A $k \times n$ Latin rectangle is an $k \times n$ matrix with symbols from $\mathbb{Z}_n$ in which each symbol occurs exactly once in each row and at most once in each column. A Latin rectangle is called normalised if its first row is $(0,1,\ldots,n-1)$. Given a $5 \times n$ normalised Latin rectangle $L=(l_{ij})$ we can construct a $n \times n$ $(0,1)$-matrix $T=(t_{ij})$ by setting $t_{ij}=1$ if symbol $j$ appears in column $i$ of $L$ (and $t_{ij}=0$ otherwise).

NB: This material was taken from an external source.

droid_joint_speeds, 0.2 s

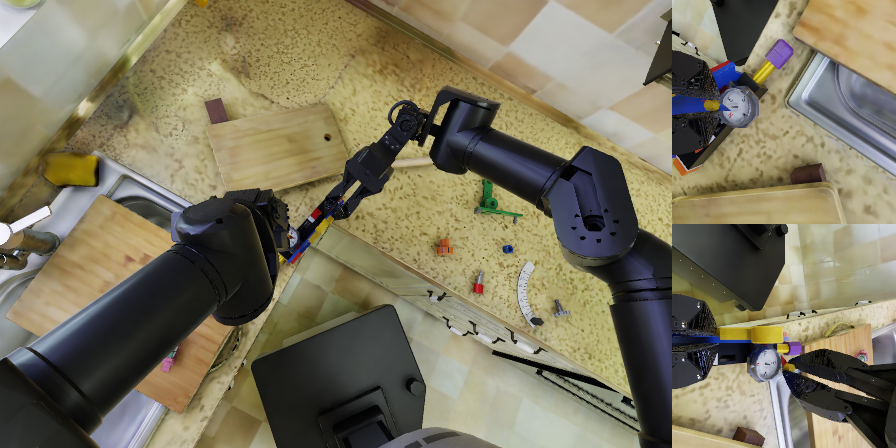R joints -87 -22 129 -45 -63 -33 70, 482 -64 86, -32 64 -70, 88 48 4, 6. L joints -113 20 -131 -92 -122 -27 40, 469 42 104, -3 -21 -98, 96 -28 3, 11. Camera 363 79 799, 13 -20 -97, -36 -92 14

We see that every row and every column of $T$ contains exactly $5$ copies of the symbol $1$. Moreover, since $L$ is normalised, $t_{ii}=1$ for all $i \in \mathbb{Z}_n$. Let $T'$ be formed from $T$ by setting main diagonal of $T$ to $(0,0,\ldots,0)$. Then $T'$ contains row sum $4$ and column sum $4$ and trace $0$.

Let $X_{4,n}$ be the number of $n \times n$ $(0,1)$-matrices with column sum 4 and row sum 4 and trace $0$. It is a well-known result that each $(0,1)$-matrix counted by $X_{4,n}$ can be formed as $T'$ for some normalised $5 \times n$ Latin rectangle (from Hall's Marriage Theorem). We conclude that $X_{4,n} \leq K_{5,n}$, where $K_{5,n}$ is the number of normalised $5 \times n$ Latin rectangles. Erdos and Kaplansky showed that $K_{5,n} \sim n!^4 e^{-10}$ (although you can expect $X_{4,n}$ to be much less than this).

There are several published formulae for the number of Latin rectangles (in fact, I have a paper on this topic). There's a good chance that modifying one of these formulae would yield a formula for $X_{4,n}$. One good example is by Doyle: http://arxiv.org/abs/math/0703896.

In addition, there is a easy graph theoretic interpretation of $X_{4,n}$. Let $G$ be the complete bipartite graph with bipartition $\{v_1,v_2,\ldots,v_n\} \cup \{u_1,u_2,\ldots,u_n\}$. Then $X_{4,n}$ is the number of $4$-regular subgraphs $H$ of $G$ minus the one-factor $\{v_i u_i\}_{1 \leq i \leq n}$ (on the same vertex set as $G$). Given such a subgraph $H$, let $X=(x_{ij})$ be defined by $x_{ij}=1$ if $v_i$ is adjacent to $u_j$ in $H$.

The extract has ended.